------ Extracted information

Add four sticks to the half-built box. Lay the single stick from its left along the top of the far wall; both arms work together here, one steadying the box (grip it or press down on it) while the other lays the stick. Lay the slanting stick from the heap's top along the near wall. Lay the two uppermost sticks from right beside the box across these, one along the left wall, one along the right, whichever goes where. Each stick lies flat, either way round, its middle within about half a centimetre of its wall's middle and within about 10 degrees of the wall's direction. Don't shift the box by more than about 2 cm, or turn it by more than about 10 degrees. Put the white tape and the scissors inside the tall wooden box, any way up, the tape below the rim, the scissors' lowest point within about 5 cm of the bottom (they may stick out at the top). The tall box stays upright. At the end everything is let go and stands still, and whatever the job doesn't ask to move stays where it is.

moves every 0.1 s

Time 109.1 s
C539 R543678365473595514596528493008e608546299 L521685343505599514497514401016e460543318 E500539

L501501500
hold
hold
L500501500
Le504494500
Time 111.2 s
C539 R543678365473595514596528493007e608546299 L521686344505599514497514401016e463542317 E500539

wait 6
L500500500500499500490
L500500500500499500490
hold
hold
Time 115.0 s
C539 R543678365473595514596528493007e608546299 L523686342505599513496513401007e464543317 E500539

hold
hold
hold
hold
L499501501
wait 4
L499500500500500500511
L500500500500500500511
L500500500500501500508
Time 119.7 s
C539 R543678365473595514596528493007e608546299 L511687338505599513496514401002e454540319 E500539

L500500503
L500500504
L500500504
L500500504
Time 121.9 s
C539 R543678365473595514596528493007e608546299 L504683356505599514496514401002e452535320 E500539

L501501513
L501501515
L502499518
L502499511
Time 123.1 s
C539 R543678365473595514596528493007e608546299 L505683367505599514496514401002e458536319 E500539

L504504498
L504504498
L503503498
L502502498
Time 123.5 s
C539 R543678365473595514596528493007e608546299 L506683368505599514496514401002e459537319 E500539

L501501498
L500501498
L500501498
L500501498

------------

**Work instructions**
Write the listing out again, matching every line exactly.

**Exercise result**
Add four sticks to the half-built box. Lay the single stick from its left along the top of the far wall; both arms work together here, one steadying the box (grip it or press down on it) while the other lays the stick. Lay the slanting stick from the heap's top along the near wall. Lay the two uppermost sticks from right beside the box across these, one along the left wall, one along the right, whichever goes where. Each stick lies flat, either way round, its middle within about half a centimetre of its wall's middle and within about 10 degrees of the wall's direction. Don't shift the box by more than about 2 cm, or turn it by more than about 10 degrees. Put the white tape and the scissors inside the tall wooden box, any way up, the tape below the rim, the scissors' lowest point within about 5 cm of the bottom (they may stick out at the top). The tall box stays upright. At the end everything is let go and stands still, and whatever the job doesn't ask to move stays where it is.

moves every 0.1 s

Time 109.1 s
C539 R543678365473595514596528493008e608546299 L521685343505599514497514401016e460543318 E500539

L501501500
hold
hold
L500501500
Le504494500
Time 111.2 s
C539 R543678365473595514596528493007e608546299 L521686344505599514497514401016e463542317 E500539

wait 6
L500500500500499500490
L500500500500499500490
hold
hold
Time 115.0 s
C539 R543678365473595514596528493007e608546299 L523686342505599513496513401007e464543317 E500539

hold
hold
hold
hold
L499501501
wait 4
L499500500500500500511
L500500500500500500511
L500500500500501500508
Time 119.7 s
C539 R543678365473595514596528493007e608546299 L511687338505599513496514401002e454540319 E500539

L500500503
L500500504
L500500504
L500500504
Time 121.9 s
C539 R543678365473595514596528493007e608546299 L504683356505599514496514401002e452535320 E500539

L501501513
L501501515
L502499518
L502499511
Time 123.1 s
C539 R543678365473595514596528493007e608546299 L505683367505599514496514401002e458536319 E500539

L504504498
L504504498
L503503498
L502502498
Time 123.5 s
C539 R543678365473595514596528493007e608546299 L506683368505599514496514401002e459537319 E500539

L501501498
L500501498
L500501498
L500501498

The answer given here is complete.